I've shown that for a matrix $A\in \mathbb{R}^{n\times n}$ and an arbitrary $v\in \mathbb{R}^n$, we have the inequality $$\|Av\|\geq \lvert \langle u, v\rangle\rvert\cdot \|A\|$$ where $\|\cdot\|$ is the $2$-norm and $u$ satisfies $\|u\| = 1$ and $\|Au\| = \|A\|$ (the operator norm of $A$ corresponding to the vector $2$-norm). To do this, I used the singular value decomposition. However, I was wondering if there's a different proof that relies on more general properties of Hilbert spaces (under the assumption that $u$ exists in the more general setting where $\langle \cdot, \cdot\rangle$ and $\|\cdot\|$ are the Hilbert space inner product and norm). My own short proof is below:
We first handle the case where $A = \operatorname{diag}(d_1, \ldots, d_n)$ for some $d_1\geq \cdots\geq d_n\geq 0$. Then, $u = e_1$, so $$\lvert \langle u, v\rangle\rvert^2\|A\|^2 = d_1^2v_1^2\leq \sum_{i=1}^n d_i^2v_i^2 = \|Av\|^2$$ Now, we consider general $A$, which has a singular value decomposition $A = U\Sigma V^{\mathrm{T}}$ for $U$ and $V$ orthogonal and $\Sigma$ diagonal in the above form. First, we recall that multiplication by orthogonal matrices preserves the dot product, i.e. $\langle Qx, Qy\rangle = \langle x, y\rangle$ for orthogonal $Q$. This allows us to write $$\|Av\|^2 = \langle U\Sigma V^{\mathrm{T}}v, U\Sigma V^{\mathrm{T}}v\rangle = \langle \Sigma V^{\mathrm{T}}v, \Sigma V^{\mathrm{T}}v\rangle = \|\Sigma V^{\mathrm{T}}v\|^2$$ for arbitrary $v\in \mathbb{R}$. Furthermore, as $\|Au\|^2 = \|\Sigma V^{\mathrm{T}}u\|^2$ and $\|V^{\mathrm{T}}u\|^2 = \|u\|^2 = 1$, we have that $\|A\| = \|\Sigma\|$ and that $y = V^{\mathrm{T}}u$ satisfies $\|\Sigma y\| = \|\Sigma\|$. Combining our earlier results, $$\|Av\|^2 = \|\Sigma V^{\mathrm{T}}v\|^2\geq \lvert\langle y, V^{\mathrm{T}}v\rangle\rvert^2\|\Sigma\|^2 = \lvert\langle V^{\mathrm{T}}u, V^{\mathrm{T}}v\rangle\rvert^2\|A\|^2 = \lvert\langle u, v\rangle\rvert^2\|A\|^2$$
Best Answer
An easier proof is to use the fact that for any $y\in\mathbb R^n$, if $y\perp u$, then $Ay\perp Au$. Now we can write $v=\langle u,v\rangle u+y$ for some $y\perp u$. Let $x_1=\langle u,v\rangle Au$ and $x_2=Ay$. Then we have that $x_1\perp x_2$ and $Av=x_1+x_2$. So $\|Av\|\ge\|x_1\|=|\langle u,v\rangle|\|Au\|=|\langle u,v\rangle|\|A\|$.

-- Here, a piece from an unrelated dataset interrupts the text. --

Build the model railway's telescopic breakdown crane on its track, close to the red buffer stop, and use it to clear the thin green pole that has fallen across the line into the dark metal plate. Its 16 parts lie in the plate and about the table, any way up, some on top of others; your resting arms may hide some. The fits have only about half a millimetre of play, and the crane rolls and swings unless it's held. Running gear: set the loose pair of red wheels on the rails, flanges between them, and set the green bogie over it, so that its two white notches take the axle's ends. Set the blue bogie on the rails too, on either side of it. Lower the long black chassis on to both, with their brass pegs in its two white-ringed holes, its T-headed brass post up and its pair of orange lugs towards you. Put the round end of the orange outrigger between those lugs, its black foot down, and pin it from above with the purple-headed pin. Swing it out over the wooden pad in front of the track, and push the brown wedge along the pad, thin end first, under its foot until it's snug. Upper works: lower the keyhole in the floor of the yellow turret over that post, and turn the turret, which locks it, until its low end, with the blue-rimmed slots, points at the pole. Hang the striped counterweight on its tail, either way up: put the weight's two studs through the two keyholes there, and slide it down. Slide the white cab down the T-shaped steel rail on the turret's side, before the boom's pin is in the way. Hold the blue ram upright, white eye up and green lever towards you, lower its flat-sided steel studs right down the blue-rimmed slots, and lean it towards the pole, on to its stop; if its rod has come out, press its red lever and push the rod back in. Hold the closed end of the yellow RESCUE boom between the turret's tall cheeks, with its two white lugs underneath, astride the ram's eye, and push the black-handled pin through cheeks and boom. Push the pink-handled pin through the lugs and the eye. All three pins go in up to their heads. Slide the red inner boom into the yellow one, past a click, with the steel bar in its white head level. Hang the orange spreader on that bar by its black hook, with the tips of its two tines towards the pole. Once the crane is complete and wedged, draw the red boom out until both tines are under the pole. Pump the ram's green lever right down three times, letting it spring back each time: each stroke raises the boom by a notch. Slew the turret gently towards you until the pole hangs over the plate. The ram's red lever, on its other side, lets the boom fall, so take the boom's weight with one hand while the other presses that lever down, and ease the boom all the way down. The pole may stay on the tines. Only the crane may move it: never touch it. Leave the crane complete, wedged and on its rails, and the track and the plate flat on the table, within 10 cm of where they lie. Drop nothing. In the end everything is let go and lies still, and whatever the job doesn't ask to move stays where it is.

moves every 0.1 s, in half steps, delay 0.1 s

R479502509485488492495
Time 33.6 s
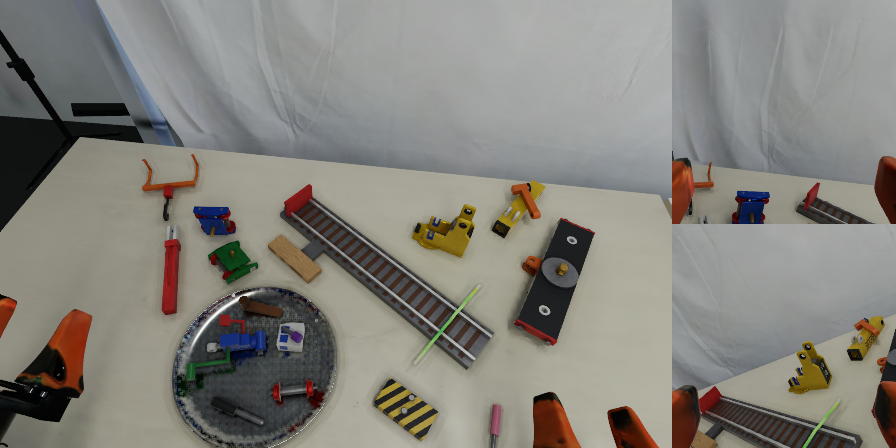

Hint for proof of the fact: Suppose that there is some $y\perp u$ with $\langle Ay,Au\rangle\neq0$. We may assume that $\|y\|=1$. Show that there exists some $\theta$ such that $u':=u\cos\theta+y\sin\theta$ satisfies $\|Au'\|>\|Au\|$. This will give us a contradiction.